Have you ever wondered how information is transmitted over the internet? In this example, a server on the left sends a webpage to the user on the right. The application (the web server) passes the contents of the page to TCP (which is built into the server’s operating system). TCP slices the webpage into smaller chunks of data called packets. The packets are like little envelopes containing part of the entire transmission—they’re labeled with a destination address (where it’s going) and a source address (where it came from).
Then IP takes over, forwarding packets from router to router across the internet until it arrives at the user’s computer. Routers speak to each other and to other computers using IP. Since routers are connected to the internet, they have IP addresses, too. Every computer on the internet is connected to a router, and all routers are connected to at least one (and usually more than one) other router, linking up the networks that make up the internet. This chatter between the routers also keeps the internet decentralized and fault-tolerant. Even if one path out of a router goes down (a networking cable gets cut, a router breaks, the power to a router goes out), as long as there’s another connection out of that router, then your packet will get forwarded. Networks fail, so good, fault-tolerant network design involves having alternate paths into and out of a network.

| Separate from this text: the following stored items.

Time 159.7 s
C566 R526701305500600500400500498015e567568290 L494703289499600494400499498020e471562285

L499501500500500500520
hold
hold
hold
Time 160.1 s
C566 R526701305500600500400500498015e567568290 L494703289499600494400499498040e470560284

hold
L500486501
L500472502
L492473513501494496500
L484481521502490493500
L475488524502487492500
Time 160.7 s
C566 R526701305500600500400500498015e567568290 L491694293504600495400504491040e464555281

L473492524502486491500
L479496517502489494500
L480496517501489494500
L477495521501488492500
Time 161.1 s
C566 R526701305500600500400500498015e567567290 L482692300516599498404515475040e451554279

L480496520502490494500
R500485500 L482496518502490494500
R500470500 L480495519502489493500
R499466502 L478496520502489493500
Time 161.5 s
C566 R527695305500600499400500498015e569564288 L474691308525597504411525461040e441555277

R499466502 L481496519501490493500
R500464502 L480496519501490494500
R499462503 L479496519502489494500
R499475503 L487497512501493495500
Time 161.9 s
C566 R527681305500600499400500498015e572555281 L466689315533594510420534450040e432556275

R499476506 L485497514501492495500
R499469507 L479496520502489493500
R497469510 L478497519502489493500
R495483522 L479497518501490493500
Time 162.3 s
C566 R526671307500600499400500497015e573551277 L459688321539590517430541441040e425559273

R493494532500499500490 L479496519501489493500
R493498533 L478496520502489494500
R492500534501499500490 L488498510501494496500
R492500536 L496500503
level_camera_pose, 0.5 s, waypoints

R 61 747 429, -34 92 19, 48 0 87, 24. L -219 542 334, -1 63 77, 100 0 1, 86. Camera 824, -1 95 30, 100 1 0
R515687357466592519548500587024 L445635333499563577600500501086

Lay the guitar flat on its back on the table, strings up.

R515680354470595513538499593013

Routers try and find the optimal route for each packet’s journey, so sometimes packets take different routes, and occasionally arrive out of order. TCP running on the receiving system on the right checks that all packets have arrived, requests that damaged or lost packets be resent, puts them in the right order, and sends a perfect, exact copy of the web page to your browser. TCP (Transmission Control Protocol) works its magic at the start and endpoint of the trip—on both your computer and on the destination computer you’re communicating with.
This progression—application at the source to TCP at the source (slice up the data being sent), to IP (for forwarding among routers), to TCP at the destination (put the transmission back together and make sure it’s perfect), to application at the destination—takes place in both directions, starting at the server for messages coming to you, and starting on your computer when you’re sending messages to another computer.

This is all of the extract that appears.